Now, it is given that the difference between proper fraction x and its reciprocal that is $\dfrac{1}{x}$ is equal to $\dfrac{77}{18}$.
So, \[x-\dfrac{1}{x}=\dfrac{77}{18}\]
Multiplying both side by 18,
$\begin{align}
  & 18\left( x-\dfrac{1}{x} \right)=\dfrac{77}{18}\cdot 18 \\
 & 18\left( \dfrac{{{x}^{2}}-1}{x} \right)=77 \\
 & 18\left( {{x}^{2}}-1 \right)=77x \\
\end{align}$
Shifting 77\[x\] from right hand side to left hand side, we get
$18{{x}^{2}}-77x-18=0$ …… ( i )
Now, we have a quadratic equation so we have to find the values of \[x\] using the quadratic formula for roots.
To find the roots of quadratic equation of general form $a{{x}^{2}}+bx+c=0$, the quadratic formula is $x=\dfrac{-b\pm \sqrt{{{b}^{2}}-4ac}}{2a}$ .
Using quadratic formula in equation ( i ), we get
$\begin{align}
  & x=\dfrac{-(-77)\pm \sqrt{{{(-77)}^{2}}-4(18)(-18)}}{2\cdot (18)} \\
 & x=\dfrac{77\pm \sqrt{5929+1296}}{2\cdot (18)} \\
 & x=\dfrac{77\pm \sqrt{7225}}{36} \\
 & x=\dfrac{77\pm 85}{36} \\
 & x=\dfrac{9}{2},-\dfrac{2}{9} \\
\end{align}$
But, \[x\] cannot be equals to $\dfrac{9}{2}$ as it is not a proper fraction in the lowest terms as the numerator that is 9 is greater than the denominator that is equals to 2.
So, $x=-\dfrac{2}{9}$
Hence, the proper fraction is equals to $x=-\dfrac{9}{2}$ and its reciprocal is equals to $\dfrac{1}{x}=-\dfrac{2}{9}$.
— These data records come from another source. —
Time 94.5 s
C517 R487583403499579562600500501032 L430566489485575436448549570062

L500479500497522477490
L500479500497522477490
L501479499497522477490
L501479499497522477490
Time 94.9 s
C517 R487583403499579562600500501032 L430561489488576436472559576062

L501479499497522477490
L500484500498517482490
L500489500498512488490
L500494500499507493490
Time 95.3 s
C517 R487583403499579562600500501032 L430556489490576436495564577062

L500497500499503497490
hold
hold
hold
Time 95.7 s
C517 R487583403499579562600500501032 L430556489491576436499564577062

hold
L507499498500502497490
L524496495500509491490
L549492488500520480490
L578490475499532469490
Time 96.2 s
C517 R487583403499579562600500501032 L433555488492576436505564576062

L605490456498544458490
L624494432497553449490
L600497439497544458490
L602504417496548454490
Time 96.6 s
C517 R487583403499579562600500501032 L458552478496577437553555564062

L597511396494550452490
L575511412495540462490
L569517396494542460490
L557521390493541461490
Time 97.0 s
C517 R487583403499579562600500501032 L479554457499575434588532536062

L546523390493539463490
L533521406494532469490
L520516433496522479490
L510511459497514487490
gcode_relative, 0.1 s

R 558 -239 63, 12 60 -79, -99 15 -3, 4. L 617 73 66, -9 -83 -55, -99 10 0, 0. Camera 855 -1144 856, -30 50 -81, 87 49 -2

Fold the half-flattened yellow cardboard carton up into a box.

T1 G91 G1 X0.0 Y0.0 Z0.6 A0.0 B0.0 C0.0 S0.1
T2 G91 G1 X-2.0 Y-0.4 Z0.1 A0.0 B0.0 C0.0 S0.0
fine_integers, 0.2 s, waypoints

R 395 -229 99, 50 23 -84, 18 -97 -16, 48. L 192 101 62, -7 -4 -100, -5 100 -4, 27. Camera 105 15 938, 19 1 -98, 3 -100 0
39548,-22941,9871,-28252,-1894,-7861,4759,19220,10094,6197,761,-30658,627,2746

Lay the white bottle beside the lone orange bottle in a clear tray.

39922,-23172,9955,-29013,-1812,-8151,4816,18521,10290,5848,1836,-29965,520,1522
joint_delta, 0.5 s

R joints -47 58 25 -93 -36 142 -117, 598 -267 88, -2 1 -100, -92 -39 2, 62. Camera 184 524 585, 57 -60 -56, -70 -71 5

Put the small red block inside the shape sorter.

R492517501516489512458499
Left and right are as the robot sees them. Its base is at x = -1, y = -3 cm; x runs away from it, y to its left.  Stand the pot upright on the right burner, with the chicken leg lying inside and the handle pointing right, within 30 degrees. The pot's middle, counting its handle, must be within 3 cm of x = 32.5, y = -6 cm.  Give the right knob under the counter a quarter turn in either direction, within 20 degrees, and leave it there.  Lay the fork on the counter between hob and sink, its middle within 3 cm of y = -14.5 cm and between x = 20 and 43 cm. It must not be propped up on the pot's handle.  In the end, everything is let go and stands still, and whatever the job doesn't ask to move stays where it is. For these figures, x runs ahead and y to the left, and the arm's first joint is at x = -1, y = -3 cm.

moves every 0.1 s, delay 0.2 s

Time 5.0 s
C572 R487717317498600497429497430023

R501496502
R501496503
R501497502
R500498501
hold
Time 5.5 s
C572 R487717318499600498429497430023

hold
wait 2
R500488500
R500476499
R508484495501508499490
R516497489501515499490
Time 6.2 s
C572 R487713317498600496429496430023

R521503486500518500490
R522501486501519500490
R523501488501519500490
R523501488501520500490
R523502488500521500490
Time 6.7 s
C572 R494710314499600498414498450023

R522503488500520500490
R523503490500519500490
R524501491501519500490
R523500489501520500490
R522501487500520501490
Note: Quadratic equation can be solved by using quadratic formula or by factorising it accordingly. Always remember the value obtained from a quadratic formula is proper fraction itself not its reciprocal and always check if one of the values of \[x\] have a numerator greater than denominator then that fraction is not proper fraction.